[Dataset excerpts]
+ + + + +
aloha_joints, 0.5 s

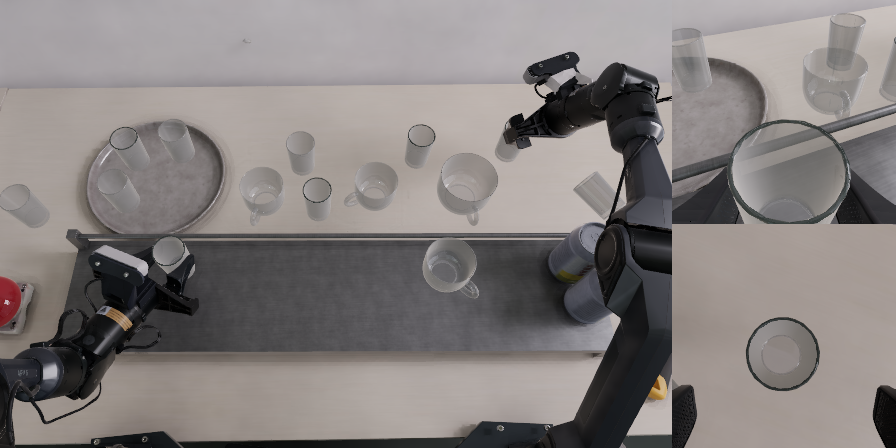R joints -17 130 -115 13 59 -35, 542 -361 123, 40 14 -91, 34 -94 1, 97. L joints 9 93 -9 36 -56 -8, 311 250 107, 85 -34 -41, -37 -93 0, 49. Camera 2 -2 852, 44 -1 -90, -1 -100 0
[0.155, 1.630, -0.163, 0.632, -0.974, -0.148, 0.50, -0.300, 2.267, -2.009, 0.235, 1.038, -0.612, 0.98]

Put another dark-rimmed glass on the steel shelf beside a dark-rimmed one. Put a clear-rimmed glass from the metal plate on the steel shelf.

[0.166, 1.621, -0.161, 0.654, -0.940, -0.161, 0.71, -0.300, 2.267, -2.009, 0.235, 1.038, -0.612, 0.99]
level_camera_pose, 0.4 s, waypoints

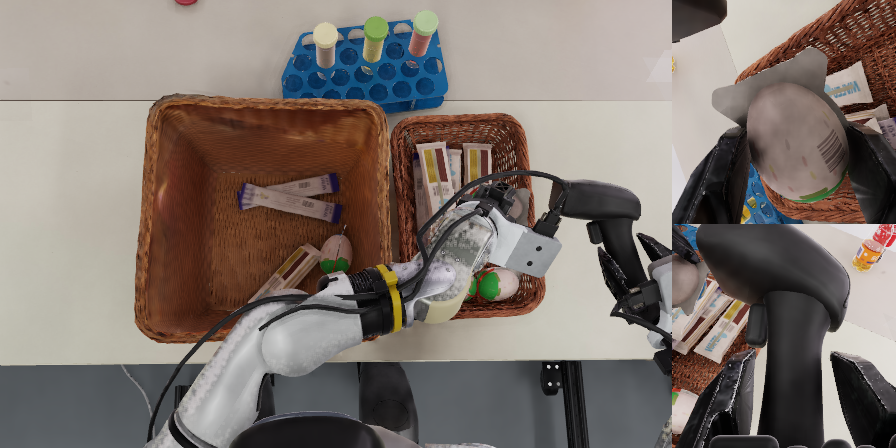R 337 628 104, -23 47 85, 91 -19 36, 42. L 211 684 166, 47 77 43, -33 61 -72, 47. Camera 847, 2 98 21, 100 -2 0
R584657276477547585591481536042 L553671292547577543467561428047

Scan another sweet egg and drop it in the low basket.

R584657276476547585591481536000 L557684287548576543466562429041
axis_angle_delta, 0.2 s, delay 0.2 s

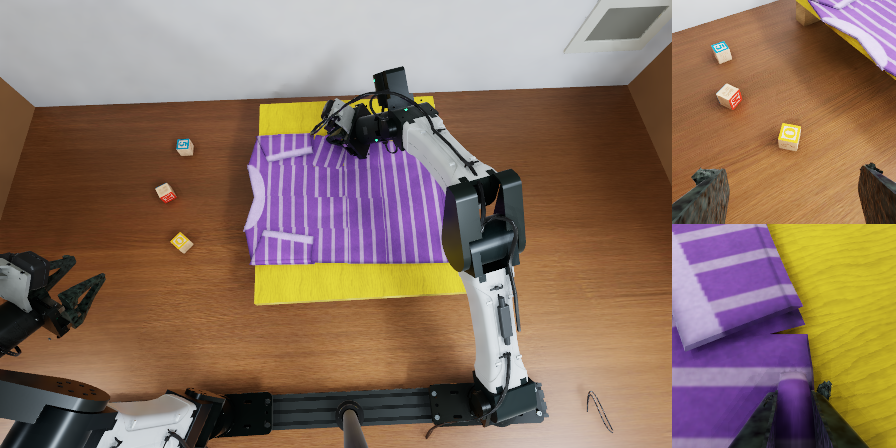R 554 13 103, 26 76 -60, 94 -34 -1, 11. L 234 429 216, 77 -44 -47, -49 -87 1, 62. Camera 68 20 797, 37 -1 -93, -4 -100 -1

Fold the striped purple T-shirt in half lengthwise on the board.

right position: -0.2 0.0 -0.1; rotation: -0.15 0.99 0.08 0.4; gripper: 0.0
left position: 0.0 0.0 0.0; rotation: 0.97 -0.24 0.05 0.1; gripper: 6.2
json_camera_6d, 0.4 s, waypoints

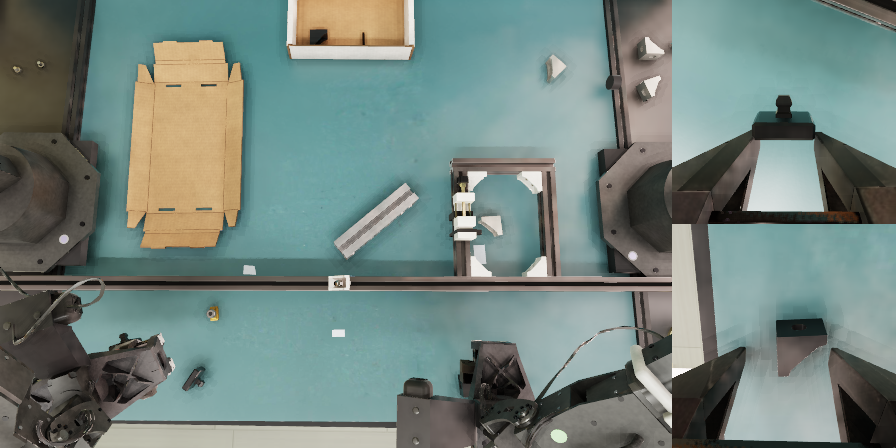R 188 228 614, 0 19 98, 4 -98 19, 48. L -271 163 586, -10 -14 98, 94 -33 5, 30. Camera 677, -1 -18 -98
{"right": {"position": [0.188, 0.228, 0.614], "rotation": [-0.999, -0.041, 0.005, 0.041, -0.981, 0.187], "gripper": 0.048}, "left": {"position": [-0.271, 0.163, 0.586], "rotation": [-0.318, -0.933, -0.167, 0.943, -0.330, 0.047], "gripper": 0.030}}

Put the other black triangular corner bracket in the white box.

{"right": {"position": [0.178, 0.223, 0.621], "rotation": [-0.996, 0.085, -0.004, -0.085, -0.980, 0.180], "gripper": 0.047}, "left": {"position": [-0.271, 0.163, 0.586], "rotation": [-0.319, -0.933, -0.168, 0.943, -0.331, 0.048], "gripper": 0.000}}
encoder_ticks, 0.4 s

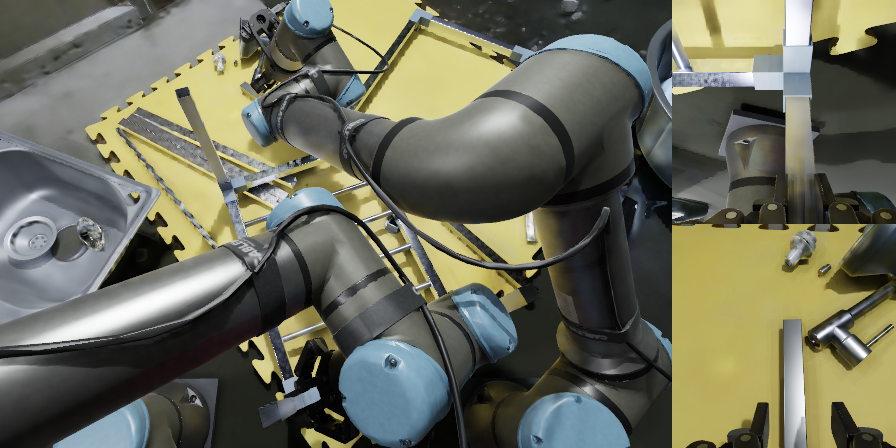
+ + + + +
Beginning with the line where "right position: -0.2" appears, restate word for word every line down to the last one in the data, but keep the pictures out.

right position: -0.2 0.0 -0.1; rotation: -0.15 0.99 0.08 0.4; gripper: 0.0
left position: 0.0 0.0 0.0; rotation: 0.97 -0.24 0.05 0.1; gripper: 6.2
json_camera_6d, 0.4 s, waypoints

R 188 228 614, 0 19 98, 4 -98 19, 48. L -271 163 586, -10 -14 98, 94 -33 5, 30. Camera 677, -1 -18 -98
{"right": {"position": [0.188, 0.228, 0.614], "rotation": [-0.999, -0.041, 0.005, 0.041, -0.981, 0.187], "gripper": 0.048}, "left": {"position": [-0.271, 0.163, 0.586], "rotation": [-0.318, -0.933, -0.167, 0.943, -0.330, 0.047], "gripper": 0.030}}

Put the other black triangular corner bracket in the white box.

{"right": {"position": [0.178, 0.223, 0.621], "rotation": [-0.996, 0.085, -0.004, -0.085, -0.980, 0.180], "gripper": 0.047}, "left": {"position": [-0.271, 0.163, 0.586], "rotation": [-0.319, -0.933, -0.168, 0.943, -0.331, 0.048], "gripper": 0.000}}
encoder_ticks, 0.4 s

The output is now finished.